Add PRIDE prefetch step using `pridepy` (separate download job, module in bigbio/nf-modules)

## Summary

For large PRIDE reanalysis campaigns (e.g. the ones run on the EBI Codon SLURM cluster), the current flow in `quantmsdiann` assumes files are either:

1. already staged locally under `--root_folder`, or
2. accessible over the URI in the SDRF (FTP / HTTPS / Aspera) and fetched lazily **per process** by Nextflow's remote-file mechanism.

Option (2) causes pain at scale because **EBI FTP / Aspera throttle concurrent connections**. When Nextflow launches many DIA-NN / TRFP tasks in parallel, each pulling its own `.raw` file over FTP, downloads fail, get retried, and the run becomes slow or flaky. Once the files are on the cluster the rest of the workflow runs fine — the download is the bottleneck.
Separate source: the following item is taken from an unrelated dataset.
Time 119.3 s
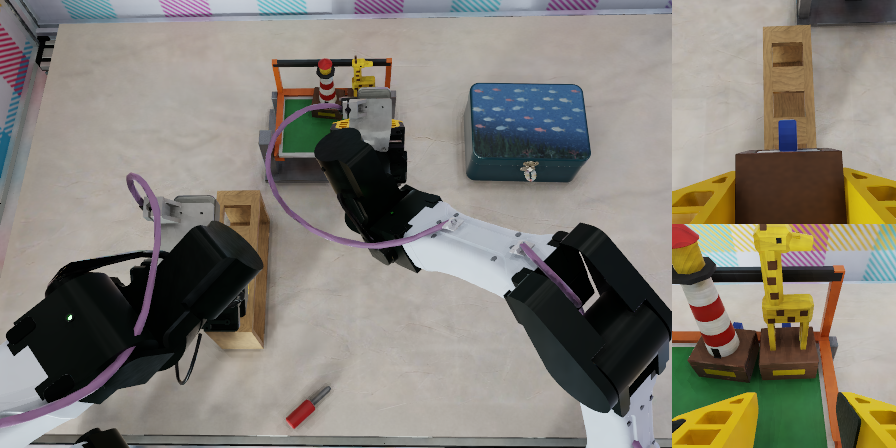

nf-core/mhcquant just solved the same problem using [`pridepy`](https://github.com/PRIDE-Archive/pridepy) — see [nf-core/mhcquant#445](https://github.com/nf-core/mhcquant/pull/445). We should do the same in `quantmsdiann`, with one important design difference explained below.

## Design difference from mhcquant#445

mhcquant downloads files during `PIPELINE_INITIALISATION` as part of the normal workflow DAG. That's fine for small datasets but inherits two problems at PRIDE-reanalysis scale:

- All downloaded files are pinned in the Nextflow work dir for the duration of the run.
- If the main run fails mid-way, the next rerun triggers re-downloads unless caching is set up exactly right.

**Proposal: split the download into its own prefetch job** (either a tiny sibling workflow or a first `PREFETCH_DATA` subworkflow gated by a flag), which:

1. Reads the SDRF (or takes a `--pride_accession`).
2. Resolves the file list via `pridepy` against the PRIDE REST API.
3. Downloads everything to a user-supplied `--download_dir` (on shared storage, e.g. `/hps/nobackup/…` on Codon) **serially or with a capped concurrency** so we stay within EBI's connection limits.
4. Emits a success marker / manifest.

The main `quantmsdiann` run is then launched with `--root_folder=<download_dir>` (reusing the existing local-input code path we just tightened in PR #64). This gives us:

- **Predictable download step**: one job, resumable, observable, testable.
- **Reuse**: the main workflow runs on local files — same code path as non-PRIDE users.
- **Rerun cost = 0 for downloads**: if DIA-NN analysis fails, we don't re-fetch.
- **Scheduling**: on SLURM, the prefetch can sit on a single long-running "io" job instead of fanning out N FTP sockets.

Two ways to expose it:

- `nextflow run … -entry PREFETCH_PRIDE --input <sdrf-or-accession> --download_dir /path/...`, or
- `--download_first true` flag on the main entry point that runs prefetch before anything else.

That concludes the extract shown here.